How does one schematically represent a sequence that differs from another sequence only in that it is missing just one element, without specifying which element is missing?
Say I represent a sequence $S_1$ of $n$ elements where $n\ge 2$ as $(i_1, \dotsc, i_n)$. Now I want to represent another sequence $S_2$ which differs from $S_1$ only in that it is missing one element, represented as $i_j$. It is the $j$-th element in the sequence $S_1$, but I want to allow $j$ to have any value $1\le j \le n$. Is there a notation for schematically representing $(i_1,\dotsc,i_n)$ without $i_j$?
(Note: I am not a mathematician, so if I have misused any terms here, feel free to correct me.)

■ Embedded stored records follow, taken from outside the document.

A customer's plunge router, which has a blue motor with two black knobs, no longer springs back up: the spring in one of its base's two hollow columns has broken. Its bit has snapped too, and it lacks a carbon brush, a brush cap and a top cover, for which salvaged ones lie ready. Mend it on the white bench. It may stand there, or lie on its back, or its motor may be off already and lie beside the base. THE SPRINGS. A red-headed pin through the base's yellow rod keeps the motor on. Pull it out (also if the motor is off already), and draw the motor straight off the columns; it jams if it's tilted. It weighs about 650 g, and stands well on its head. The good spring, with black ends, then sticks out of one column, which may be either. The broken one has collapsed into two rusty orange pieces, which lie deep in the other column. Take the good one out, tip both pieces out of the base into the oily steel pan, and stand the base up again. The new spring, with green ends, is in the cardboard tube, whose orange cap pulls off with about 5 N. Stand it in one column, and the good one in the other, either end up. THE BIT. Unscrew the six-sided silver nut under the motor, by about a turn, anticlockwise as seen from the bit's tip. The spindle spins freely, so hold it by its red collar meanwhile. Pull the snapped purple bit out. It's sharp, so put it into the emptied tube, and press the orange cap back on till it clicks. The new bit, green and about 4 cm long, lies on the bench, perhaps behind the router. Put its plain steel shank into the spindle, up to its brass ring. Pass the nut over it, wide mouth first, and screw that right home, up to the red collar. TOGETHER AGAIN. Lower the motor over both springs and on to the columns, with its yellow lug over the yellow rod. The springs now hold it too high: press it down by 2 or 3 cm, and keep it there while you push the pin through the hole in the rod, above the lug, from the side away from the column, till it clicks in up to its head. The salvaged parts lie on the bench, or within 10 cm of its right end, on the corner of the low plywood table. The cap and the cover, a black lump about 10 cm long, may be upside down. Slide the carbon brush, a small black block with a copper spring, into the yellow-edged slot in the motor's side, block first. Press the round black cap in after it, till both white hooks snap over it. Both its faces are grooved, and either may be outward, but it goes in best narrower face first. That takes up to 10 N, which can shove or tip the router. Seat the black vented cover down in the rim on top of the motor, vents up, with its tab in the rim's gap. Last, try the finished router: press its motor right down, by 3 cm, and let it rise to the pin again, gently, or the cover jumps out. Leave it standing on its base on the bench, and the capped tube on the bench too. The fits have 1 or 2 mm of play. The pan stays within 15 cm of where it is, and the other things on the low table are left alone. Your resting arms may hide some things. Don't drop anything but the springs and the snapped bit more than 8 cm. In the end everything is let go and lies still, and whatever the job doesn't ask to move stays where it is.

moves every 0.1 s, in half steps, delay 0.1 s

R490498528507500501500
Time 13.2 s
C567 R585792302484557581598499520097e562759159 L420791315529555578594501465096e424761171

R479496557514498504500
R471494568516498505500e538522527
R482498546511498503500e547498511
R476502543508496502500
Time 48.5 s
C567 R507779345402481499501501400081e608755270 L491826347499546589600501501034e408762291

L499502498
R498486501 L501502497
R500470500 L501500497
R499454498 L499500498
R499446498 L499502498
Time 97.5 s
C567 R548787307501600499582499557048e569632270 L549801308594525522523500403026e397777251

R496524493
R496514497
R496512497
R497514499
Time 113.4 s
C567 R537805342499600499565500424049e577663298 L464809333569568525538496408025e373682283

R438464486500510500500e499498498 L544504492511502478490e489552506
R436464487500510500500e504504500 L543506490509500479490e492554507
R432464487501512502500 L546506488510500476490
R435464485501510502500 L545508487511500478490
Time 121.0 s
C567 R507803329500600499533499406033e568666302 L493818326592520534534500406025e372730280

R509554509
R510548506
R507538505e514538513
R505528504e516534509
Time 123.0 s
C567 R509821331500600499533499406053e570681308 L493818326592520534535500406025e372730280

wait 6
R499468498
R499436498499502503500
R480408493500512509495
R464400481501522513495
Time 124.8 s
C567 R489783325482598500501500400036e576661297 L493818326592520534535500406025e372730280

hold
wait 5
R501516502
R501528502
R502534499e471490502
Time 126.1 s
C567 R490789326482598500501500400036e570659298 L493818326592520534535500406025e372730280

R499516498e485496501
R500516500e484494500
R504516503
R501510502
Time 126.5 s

In his text Algebraic Topology (page 105), Hatcher uses a "hat" (or circumflex) to denote an $(n-1)$-tuple which is produced by removing the "hatted" element from an $n$-tuple. For example, $$ (i_1, \dotsc, \hat{i}_j, \dotsc, i_n) = (i_1, \dotsc, i_{j-1}, i_{j+1}, \dotsc, i_n), $$ where $j$ is any index between $1$ and $n$, inclusive. I would not say that this is universally standard notation, but Hatcher is a popular text on the topic, so folk are likely to have at least seen the notation at some point in their lives (assuming that they went to grad school in mathematics...?). If you desire something more compact, perhaps define a function $\delta$ (the Greek letter delta, for "delete") on the space of finite tuples by $$ \delta_j(i_1, \dotsc, i_n) := (i_1, \dotsc, \hat{i}_j, \dotsc, i_n) $$ would be appropriate (where the hat notation is as defined above)? In the example given in the question, this notation gives $ \delta_j(S_1) = S_2$.
Whatever notation you use, it will almost certainly be a little non-standard, so make sure that you give a clear definition before you start using it.